There were a lot of other people coming and going through the front door to the clinic, and the waiting area was pretty full, but most people were minding their own business. There were other children, but their parents were more attentive, and these children were not running around with snot dripping onto their upper lips. I'm not a germaphobe, but that kid was grossing me out.

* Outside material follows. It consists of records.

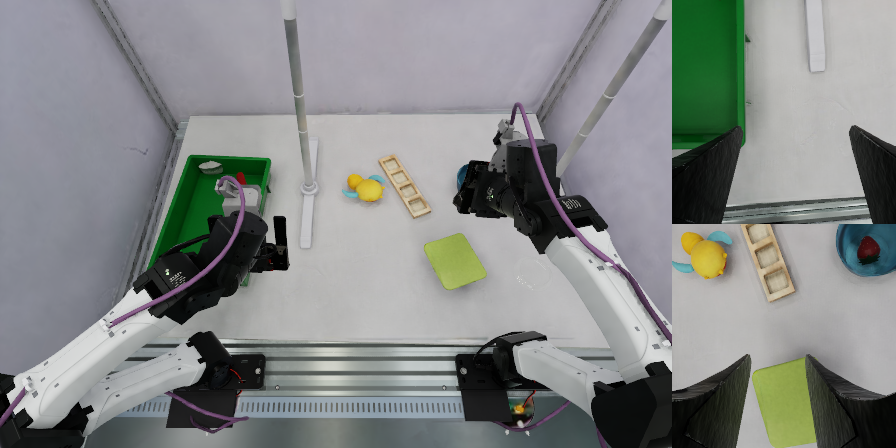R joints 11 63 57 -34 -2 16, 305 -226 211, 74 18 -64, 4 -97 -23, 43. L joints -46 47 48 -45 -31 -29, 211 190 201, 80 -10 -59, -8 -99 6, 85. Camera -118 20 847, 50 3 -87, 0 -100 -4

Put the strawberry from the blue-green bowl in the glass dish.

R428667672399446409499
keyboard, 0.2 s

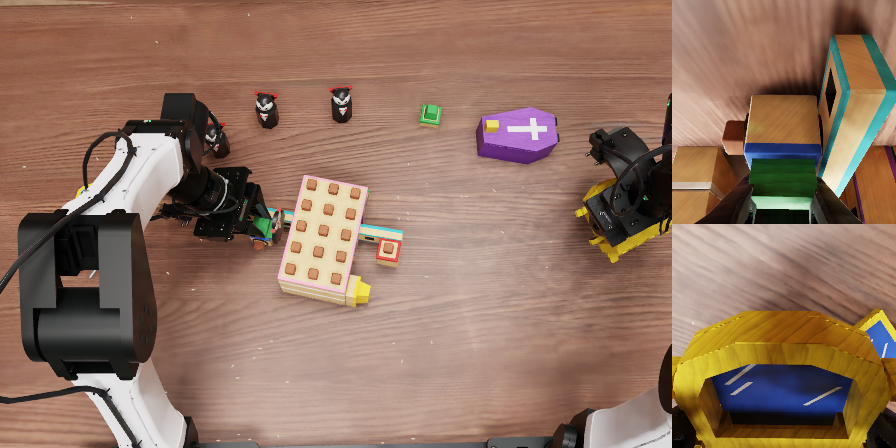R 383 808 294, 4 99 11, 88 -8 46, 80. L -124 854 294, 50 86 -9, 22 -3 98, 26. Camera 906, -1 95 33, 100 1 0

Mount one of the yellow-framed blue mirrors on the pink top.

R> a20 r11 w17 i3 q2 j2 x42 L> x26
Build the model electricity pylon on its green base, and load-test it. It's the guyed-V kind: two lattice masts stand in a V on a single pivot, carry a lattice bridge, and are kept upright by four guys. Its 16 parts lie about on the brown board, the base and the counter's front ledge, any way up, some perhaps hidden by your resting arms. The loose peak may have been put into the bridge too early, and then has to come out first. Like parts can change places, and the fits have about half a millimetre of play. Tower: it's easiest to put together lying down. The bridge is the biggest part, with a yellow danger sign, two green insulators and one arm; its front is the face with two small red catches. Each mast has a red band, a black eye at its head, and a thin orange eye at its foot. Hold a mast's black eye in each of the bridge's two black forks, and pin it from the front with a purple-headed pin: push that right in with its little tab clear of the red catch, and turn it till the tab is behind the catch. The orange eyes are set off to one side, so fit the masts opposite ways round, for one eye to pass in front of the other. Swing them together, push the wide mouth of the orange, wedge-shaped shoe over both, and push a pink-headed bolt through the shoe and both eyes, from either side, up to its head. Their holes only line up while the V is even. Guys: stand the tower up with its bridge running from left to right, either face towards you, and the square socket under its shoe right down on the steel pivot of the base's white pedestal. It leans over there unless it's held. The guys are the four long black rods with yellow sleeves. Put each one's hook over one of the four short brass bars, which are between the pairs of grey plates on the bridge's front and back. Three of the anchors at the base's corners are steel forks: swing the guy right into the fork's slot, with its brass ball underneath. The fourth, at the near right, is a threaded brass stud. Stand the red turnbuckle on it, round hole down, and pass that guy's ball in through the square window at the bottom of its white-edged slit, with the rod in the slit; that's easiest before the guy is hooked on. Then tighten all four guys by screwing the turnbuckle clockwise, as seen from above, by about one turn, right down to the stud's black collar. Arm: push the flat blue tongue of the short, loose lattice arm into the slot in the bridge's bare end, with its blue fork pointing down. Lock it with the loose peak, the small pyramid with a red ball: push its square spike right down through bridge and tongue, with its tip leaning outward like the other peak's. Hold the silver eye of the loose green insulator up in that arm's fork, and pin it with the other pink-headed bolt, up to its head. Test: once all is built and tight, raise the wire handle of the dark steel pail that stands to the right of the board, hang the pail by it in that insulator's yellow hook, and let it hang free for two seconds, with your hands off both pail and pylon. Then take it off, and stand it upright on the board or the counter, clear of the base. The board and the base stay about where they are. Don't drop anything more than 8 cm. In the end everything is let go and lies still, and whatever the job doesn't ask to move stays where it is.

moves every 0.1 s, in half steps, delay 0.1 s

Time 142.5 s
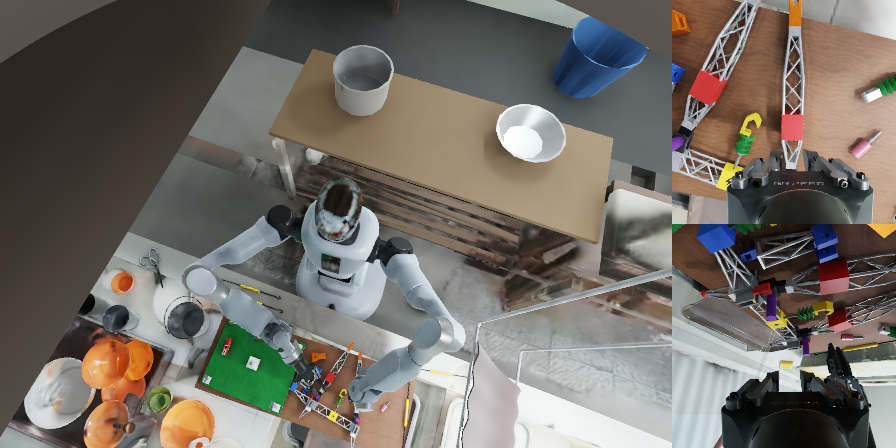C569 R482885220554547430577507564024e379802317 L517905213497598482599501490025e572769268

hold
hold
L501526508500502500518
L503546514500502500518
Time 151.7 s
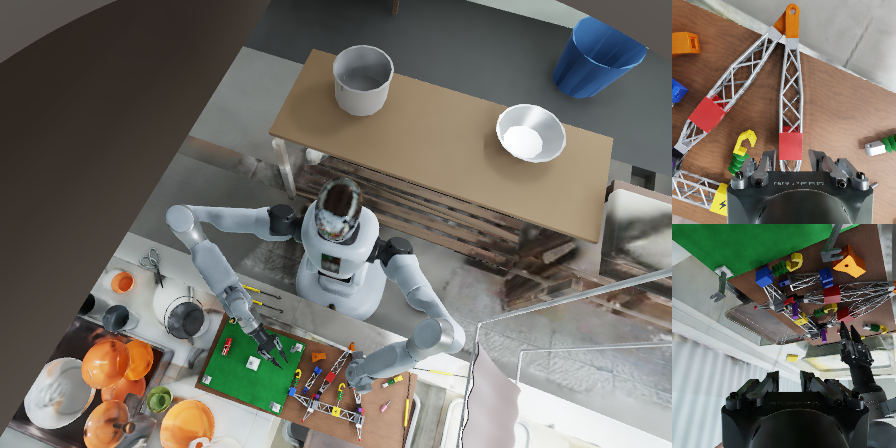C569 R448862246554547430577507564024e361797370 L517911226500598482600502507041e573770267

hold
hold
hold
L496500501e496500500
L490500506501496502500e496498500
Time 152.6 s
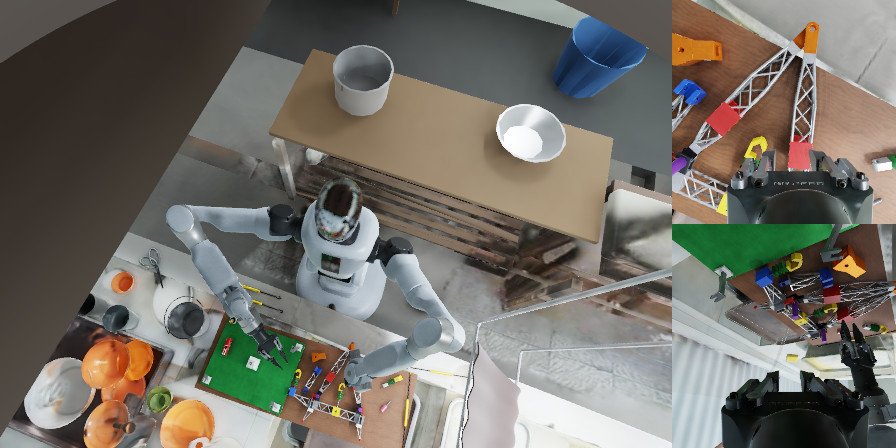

A girl who could not have been more than fourteen years old came out of the back, and she headed to the snotster's mother. When she caught sight of him, she said, "Mom! Anthony's face is covered with yuck!" To Anthony, she said, "Come here, son", and took him to the bathroom. They emerged a few minutes later, and he was whining, "But, Mommy, Meemaw didn't make me blow my nose! I don't like to!"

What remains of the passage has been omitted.